2. Geri verme: Saklama sözleşmesinde bir süre belirlenmiş olsa bile saklayan,
saklatanın her zaman ileri sürebileceği istemi üzerine, saklananı bütün çoğalmalarıyla
birlikte geri vermekle yükümlüdür.
Özel durumlar
1) Saklayan, belirlenmiş olan sürenin sona ermesinden önce saklananı geri veremez.

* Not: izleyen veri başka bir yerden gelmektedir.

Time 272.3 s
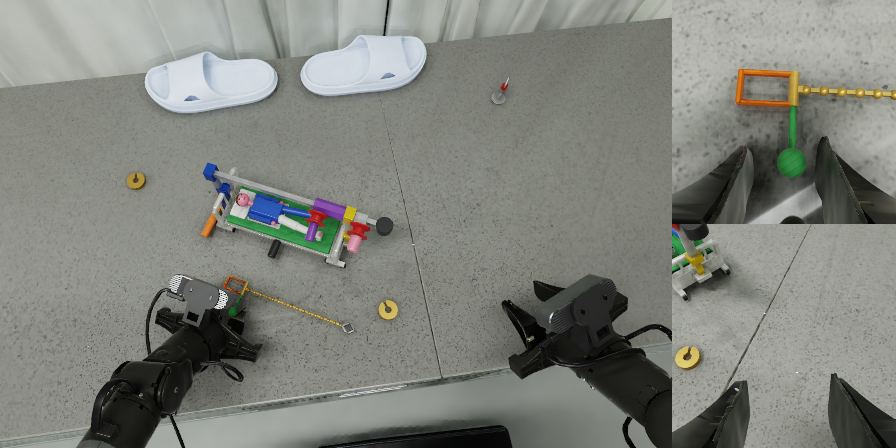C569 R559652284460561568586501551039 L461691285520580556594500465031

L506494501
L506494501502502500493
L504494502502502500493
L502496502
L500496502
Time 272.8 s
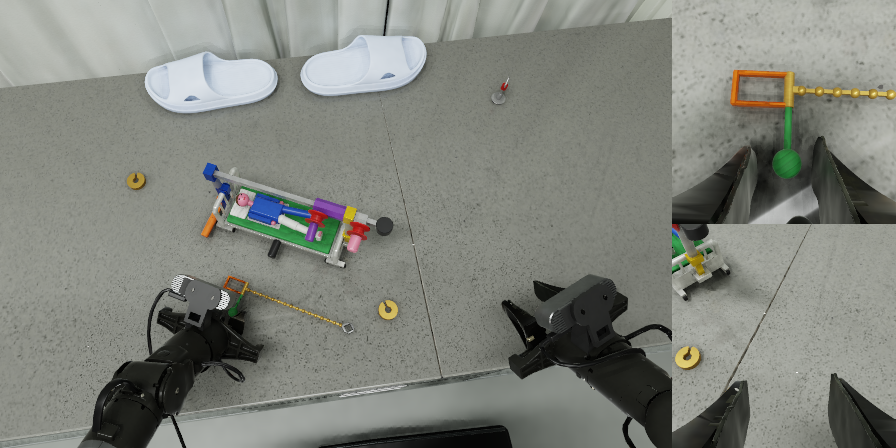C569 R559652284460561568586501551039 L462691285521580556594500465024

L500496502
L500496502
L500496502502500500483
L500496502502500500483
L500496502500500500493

Ancak saklayan, öngörülemeyen durumlar dolayısıyla sözleşmenin devamı
saklanan için tehlikeli veya kendisi için zararlı olursa, belirlenen sürenin sona
ermesinden önce de geri verebilir.
2) Süre belirlenmemişse, saklayan saklananı her zaman geri verebilir.
3) Geri verme yeri: Saklanan, masrafları ve hasarı saklatana ait olmak üzere,
korunması gereken yerde geri verilir.
HAVALE
Havale, havale edenin, kendi hesabına, para, kıymetli evrak ya da diğer bir mislî
eşyayı havale alıcısına vermek üzere havale ödeyicisini; bunları kendi adına kabul
etmek üzere havale alıcısını yetkili kıldığı bir hukuki işlemdir.
Havale tek taraflı bir irade açıklamasıyla havale ödeyicisine ödeme, havale alıcısına
ise alma (kabz) yetkisi vermektedir.
Havalenin konusu nakit veya kıymetli evrak ve sair misli şeyler olarak ifade edilir.
Havale tam anlamıyla bir sözleşme değil aksine tek taraflı fakat varması gerekli bir
hukuki işlemi ifade eder.
Havale, havale edenin havale alıcısına olan borcunun ifası amacıyla yapılıyorsa, bu
borç ancak havale ödeyicisinin borcu ifa etmesiyle sona erer.